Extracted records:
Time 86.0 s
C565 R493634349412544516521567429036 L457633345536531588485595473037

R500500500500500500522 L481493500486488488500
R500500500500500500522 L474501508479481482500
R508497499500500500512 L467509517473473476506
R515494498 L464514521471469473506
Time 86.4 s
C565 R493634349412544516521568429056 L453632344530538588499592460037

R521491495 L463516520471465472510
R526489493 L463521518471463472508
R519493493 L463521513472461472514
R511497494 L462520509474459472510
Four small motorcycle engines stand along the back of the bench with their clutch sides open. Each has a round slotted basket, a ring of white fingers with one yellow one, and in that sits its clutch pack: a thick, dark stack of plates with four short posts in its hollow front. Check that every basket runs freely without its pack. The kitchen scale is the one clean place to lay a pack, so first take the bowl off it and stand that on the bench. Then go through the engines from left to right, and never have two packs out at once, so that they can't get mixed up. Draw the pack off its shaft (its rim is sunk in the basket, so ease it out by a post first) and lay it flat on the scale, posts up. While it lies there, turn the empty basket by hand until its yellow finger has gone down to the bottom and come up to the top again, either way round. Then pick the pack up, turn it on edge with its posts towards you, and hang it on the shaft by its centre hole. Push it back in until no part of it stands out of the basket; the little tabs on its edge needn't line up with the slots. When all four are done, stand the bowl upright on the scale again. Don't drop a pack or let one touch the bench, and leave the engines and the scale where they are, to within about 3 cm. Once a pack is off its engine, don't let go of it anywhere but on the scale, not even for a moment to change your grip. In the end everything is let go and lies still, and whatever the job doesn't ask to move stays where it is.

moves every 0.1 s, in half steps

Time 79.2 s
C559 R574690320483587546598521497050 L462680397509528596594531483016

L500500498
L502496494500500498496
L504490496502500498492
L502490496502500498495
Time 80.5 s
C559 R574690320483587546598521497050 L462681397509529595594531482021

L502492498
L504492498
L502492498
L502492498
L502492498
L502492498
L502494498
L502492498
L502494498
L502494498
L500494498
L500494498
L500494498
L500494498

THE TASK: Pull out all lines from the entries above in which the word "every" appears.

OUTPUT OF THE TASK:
Four small motorcycle engines stand along the back of the bench with their clutch sides open. Each has a round slotted basket, a ring of white fingers with one yellow one, and in that sits its clutch pack: a thick, dark stack of plates with four short posts in its hollow front. Check that every basket runs freely without its pack. The kitchen scale is the one clean place to lay a pack, so first take the bowl off it and stand that on the bench. Then go through the engines from left to right, and never have two packs out at once, so that they can't get mixed up. Draw the pack off its shaft (its rim is sunk in the basket, so ease it out by a post first) and lay it flat on the scale, posts up. While it lies there, turn the empty basket by hand until its yellow finger has gone down to the bottom and come up to the top again, either way round. Then pick the pack up, turn it on edge with its posts towards you, and hang it on the shaft by its centre hole. Push it back in until no part of it stands out of the basket; the little tabs on its edge needn't line up with the slots. When all four are done, stand the bowl upright on the scale again. Don't drop a pack or let one touch the bench, and leave the engines and the scale where they are, to within about 3 cm. Once a pack is off its engine, don't let go of it anywhere but on the scale, not even for a moment to change your grip. In the end everything is let go and lies still, and whatever the job doesn't ask to move stays where it is.
moves every 0.1 s, in half steps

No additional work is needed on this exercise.